View on GitHub

SIDATA

Irony-Detection

URL: https://github.com/TharinduDR/Irony-Detection

Description: This repository contains the work submitted for the IDAT 2019 Shared Task — detecting irony in Arabic tweets by RGCL.

Name: IDAT 2019 Dataset
Size:
- Arabic:
  - Training data: 798 KB
- English:
  - Labels test set: 8.4 KB
  - Offenseval training data: 1.87 MB
  - Test set: 130 KB

The dataset used in this project was part of the IDAT 2019 Shared Task, the first shared task focused on irony detection in Arabic tweets.

Task: Classify tweets as either ironic or not ironic.
The dataset includes both Arabic and English components, with specific subsets for training, testing, and label annotations.

Several models were implemented for the task, including:

Capsule Networks: Achieved the highest performance, with an F1-score of 0.798.
CNN (Convolutional Neural Networks): Closely followed, with an F1-score of 0.800.
Pooled GRU (Gated Recurrent Units): Scored an F1 of 0.785.
Attention LSTM (Long Short-Term Memory): Achieved an F1 of 0.760.
Attention LSTM GRU: Reached an F1 of 0.762.
Attention Capsule: Scored an F1 of 0.764.

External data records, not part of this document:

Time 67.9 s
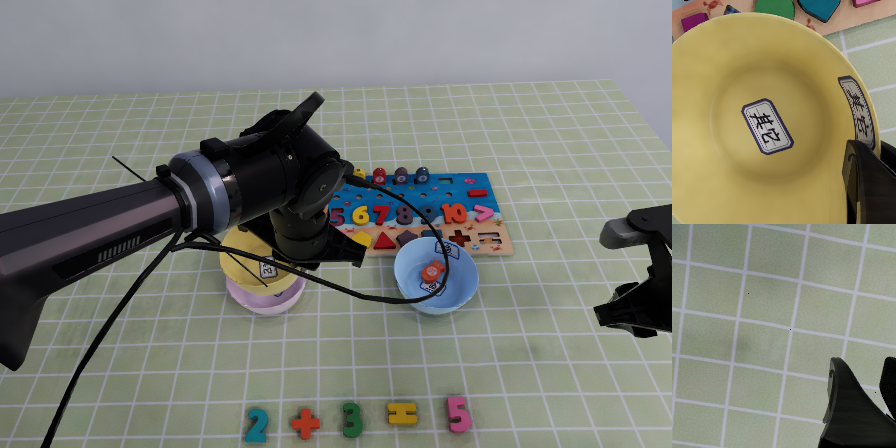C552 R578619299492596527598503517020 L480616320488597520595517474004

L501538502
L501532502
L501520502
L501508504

Below is a summary of the results achieved by the models on the IDAT 2019 dataset:

Model	Precision	Recall	F1
Capsule	0.807	0.800	0.798
CNN	0.806	0.801	0.800
Pooled GRU	0.800	0.789	0.785
Attention LSTM	0.788	0.766	0.760
Attention LSTM GRU	0.783	0.768	0.762
Attention Capsule	0.776	0.768	0.764

The Capsule Network and CNN models were the most effective for the task.